How AI based programming
could work

Benedikt Jenik - July 29, 2016

Preface: this whole thing is (on purpose [1]) written before doing any kind of research into feasibility and whether parts already exist, therefore you should take everything with a grain of salt. While most of it will probably turn out differently, I expect it to be helpful to set a direction for something that could be really interesting and give a few pointers for the way there. So, let's go:

I expect programming to become more declarative and a lot less exact. To elaborate on that, we first need to have a look at how programming works today: you usually have some input or a system state and want to get to a result or another system state. You do this by defining a series of exact steps that gets from the input to the result. Of course, this isn't done directly in system instructions anymore - there are multiple levels of abstraction in between, but all of these abstractions are exactly specified relative to the layer below without any ambiguity. This means we still exactly specify a series of small steps the computer then follows. To summarize: there is the underlying assumption that the only thing a computer should do, is exactly follow a series of steps and if there are none it should do nothing.

There have been attempts to create a way of programming that works without giving exact steps by using a more declarative method involving logic statements and constraints and running deduction or a solver over it. The problem here is that if the program is underspecified deduction may not go anywhere and the solver will give us a lot more in addition to the "correct" / wanted result.

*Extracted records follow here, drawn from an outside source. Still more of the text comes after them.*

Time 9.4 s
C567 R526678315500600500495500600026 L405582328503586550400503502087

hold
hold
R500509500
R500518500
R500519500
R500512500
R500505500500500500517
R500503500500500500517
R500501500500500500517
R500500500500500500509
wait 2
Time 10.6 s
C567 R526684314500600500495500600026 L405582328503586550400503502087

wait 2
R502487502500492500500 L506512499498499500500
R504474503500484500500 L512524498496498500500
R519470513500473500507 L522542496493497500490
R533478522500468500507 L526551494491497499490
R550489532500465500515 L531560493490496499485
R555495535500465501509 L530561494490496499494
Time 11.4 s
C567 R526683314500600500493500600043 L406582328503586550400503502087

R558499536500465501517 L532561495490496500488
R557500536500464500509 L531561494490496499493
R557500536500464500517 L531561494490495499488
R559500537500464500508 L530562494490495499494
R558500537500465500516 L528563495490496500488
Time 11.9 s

If we take a pick it most likely is the wrong one, which brings us to the next underlying assumption: if the program leaves a choice / a degree of freedom it is expected that the computer will not do the right thing.

Of course, these assumptions are perfectly valid and reasonable, at least for the computers we have today, the way we program, and the problems we use them for - and a lot are going to stay. But let's have a look beyond that and turn these assumptions around: what if programming wouldn't involve defining exact steps, but instead just roughly defining what we have and what we want and maybe giving a few hints, and having the computer generally do the right thing - wouldn't that be awesome?

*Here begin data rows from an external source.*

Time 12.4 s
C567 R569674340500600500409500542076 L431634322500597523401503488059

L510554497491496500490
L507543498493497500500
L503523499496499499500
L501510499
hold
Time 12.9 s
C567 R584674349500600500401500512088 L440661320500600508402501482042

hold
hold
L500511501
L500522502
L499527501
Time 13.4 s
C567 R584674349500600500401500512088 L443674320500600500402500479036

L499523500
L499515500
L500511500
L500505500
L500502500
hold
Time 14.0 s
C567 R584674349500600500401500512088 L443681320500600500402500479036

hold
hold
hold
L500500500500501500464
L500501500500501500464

Sounds impossible, right? Not necessarily. Let's first have a look at a few things that have been happening in recent years and after that some ideas that could be worth exploring to get there.

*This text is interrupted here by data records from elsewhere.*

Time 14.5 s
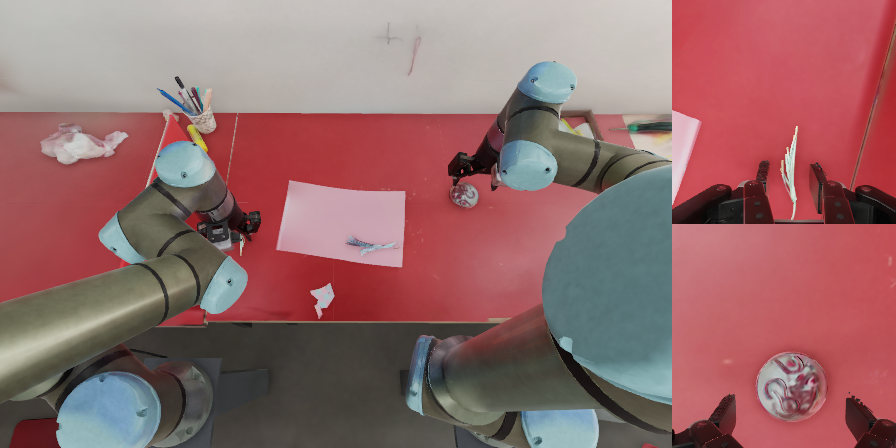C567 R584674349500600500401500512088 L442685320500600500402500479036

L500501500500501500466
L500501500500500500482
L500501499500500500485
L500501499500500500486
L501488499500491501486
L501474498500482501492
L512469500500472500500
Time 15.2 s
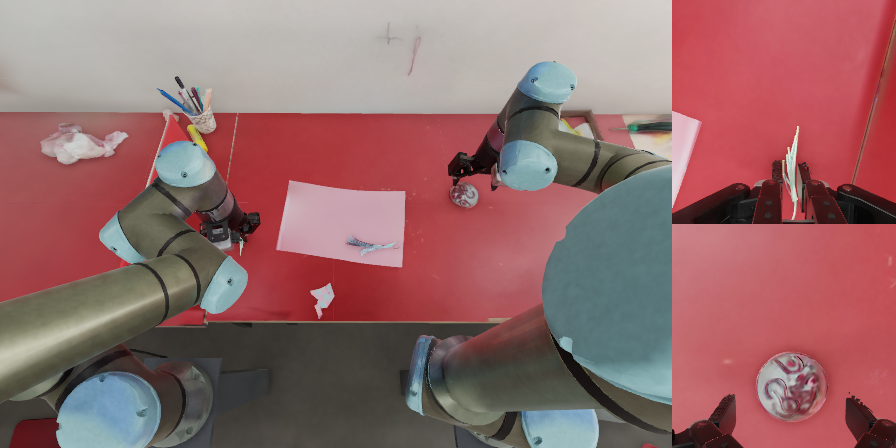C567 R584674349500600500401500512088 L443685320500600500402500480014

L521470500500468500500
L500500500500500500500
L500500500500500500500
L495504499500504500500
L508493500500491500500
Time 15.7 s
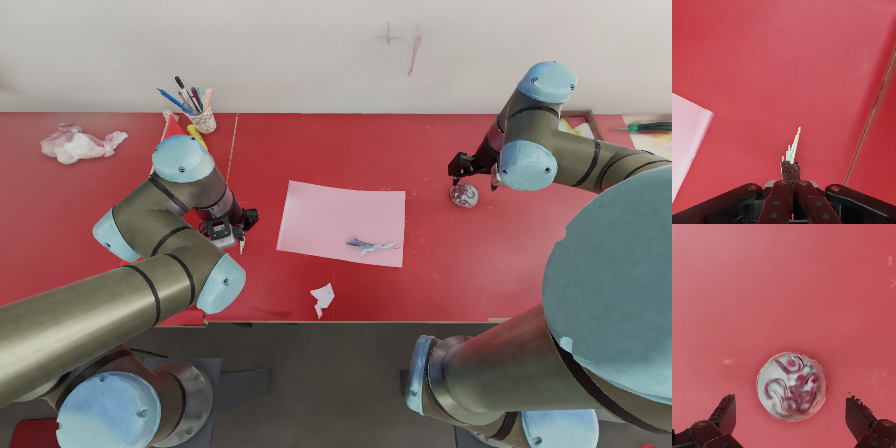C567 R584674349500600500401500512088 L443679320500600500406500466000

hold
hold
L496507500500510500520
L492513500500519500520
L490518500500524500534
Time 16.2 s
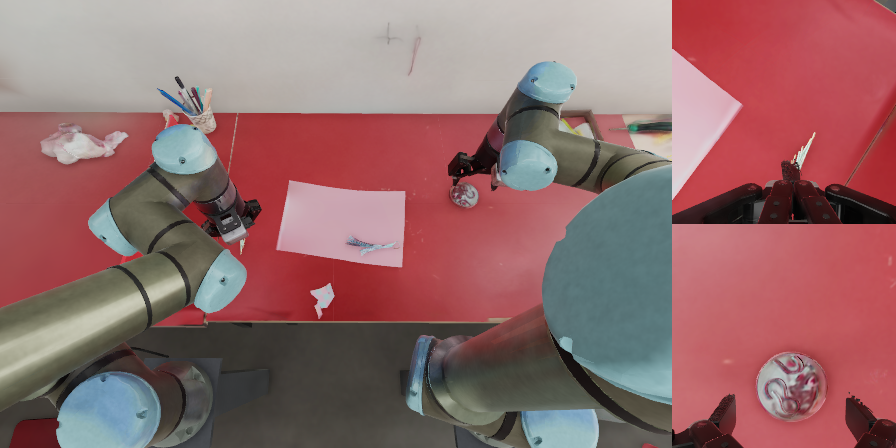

Observations and expectations

The first computers were used for a variety of tasks: as advanced calculators, for managing a company's finances and even for controlling rockets and calculating a route to the moon. All these application areas have one thing in common: there already was one known correct solution to the problem - it just had to be automated because performing the task by hand was too tedious and not accurate and fast enough. In addition, the way these computers were used had one very interesting characteristic: the result wanted from these computers was defined as being the result of that exact calculation. To understand what I'm trying to say with that sentence, we need to jump back to today:

Today, a lot of these calculation tasks still exist, but most use cases have moved up one level: the focus is no longer on getting the result of following a specific set of instructions - today we just have a goal without caring how to get there. It goes even further than that: for a lot of goals like entertaining people, selling as much stuff as possible, or even smaller scale ones like having a usable interface we don't even know the right way to get there. Yet we still try to squeeze this in our exact step by step "we know what to go for and how to get there"-programming model.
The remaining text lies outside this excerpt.